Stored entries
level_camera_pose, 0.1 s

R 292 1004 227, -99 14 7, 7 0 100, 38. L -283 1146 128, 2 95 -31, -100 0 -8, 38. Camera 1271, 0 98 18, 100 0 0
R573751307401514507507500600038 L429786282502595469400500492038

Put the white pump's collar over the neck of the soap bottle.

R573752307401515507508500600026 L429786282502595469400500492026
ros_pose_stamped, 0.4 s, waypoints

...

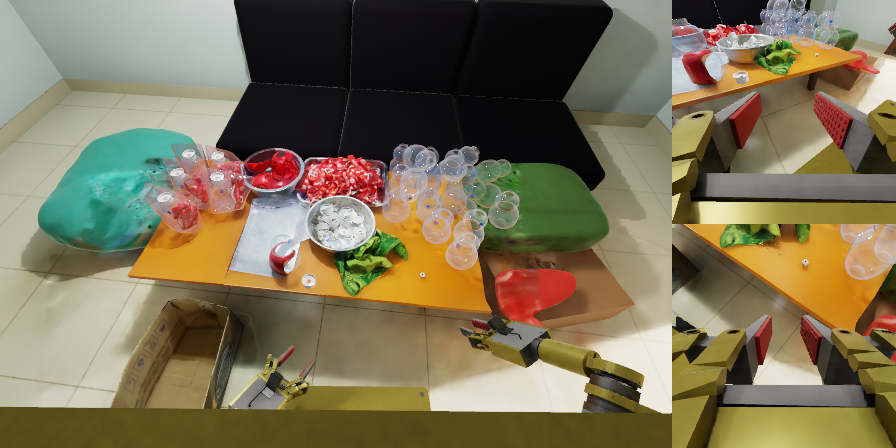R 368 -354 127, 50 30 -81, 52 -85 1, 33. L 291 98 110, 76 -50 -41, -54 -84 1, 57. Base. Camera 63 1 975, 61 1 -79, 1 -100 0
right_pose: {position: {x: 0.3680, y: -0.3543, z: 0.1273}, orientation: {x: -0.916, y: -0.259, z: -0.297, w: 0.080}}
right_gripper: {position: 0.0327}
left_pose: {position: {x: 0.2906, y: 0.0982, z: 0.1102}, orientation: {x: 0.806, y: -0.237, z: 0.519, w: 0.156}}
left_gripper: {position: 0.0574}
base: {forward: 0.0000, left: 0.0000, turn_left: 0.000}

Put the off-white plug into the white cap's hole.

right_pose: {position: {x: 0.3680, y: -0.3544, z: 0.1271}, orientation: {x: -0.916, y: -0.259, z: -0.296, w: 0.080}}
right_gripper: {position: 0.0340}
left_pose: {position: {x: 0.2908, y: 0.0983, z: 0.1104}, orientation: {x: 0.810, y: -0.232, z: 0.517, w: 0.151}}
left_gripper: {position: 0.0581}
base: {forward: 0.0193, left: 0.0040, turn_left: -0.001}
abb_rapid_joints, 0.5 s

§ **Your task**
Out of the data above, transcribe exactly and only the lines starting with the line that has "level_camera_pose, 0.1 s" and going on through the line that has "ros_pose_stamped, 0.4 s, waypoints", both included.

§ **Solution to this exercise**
level_camera_pose, 0.1 s

R 292 1004 227, -99 14 7, 7 0 100, 38. L -283 1146 128, 2 95 -31, -100 0 -8, 38. Camera 1271, 0 98 18, 100 0 0
R573751307401514507507500600038 L429786282502595469400500492038

Put the white pump's collar over the neck of the soap bottle.

R573752307401515507508500600026 L429786282502595469400500492026
ros_pose_stamped, 0.4 s, waypoints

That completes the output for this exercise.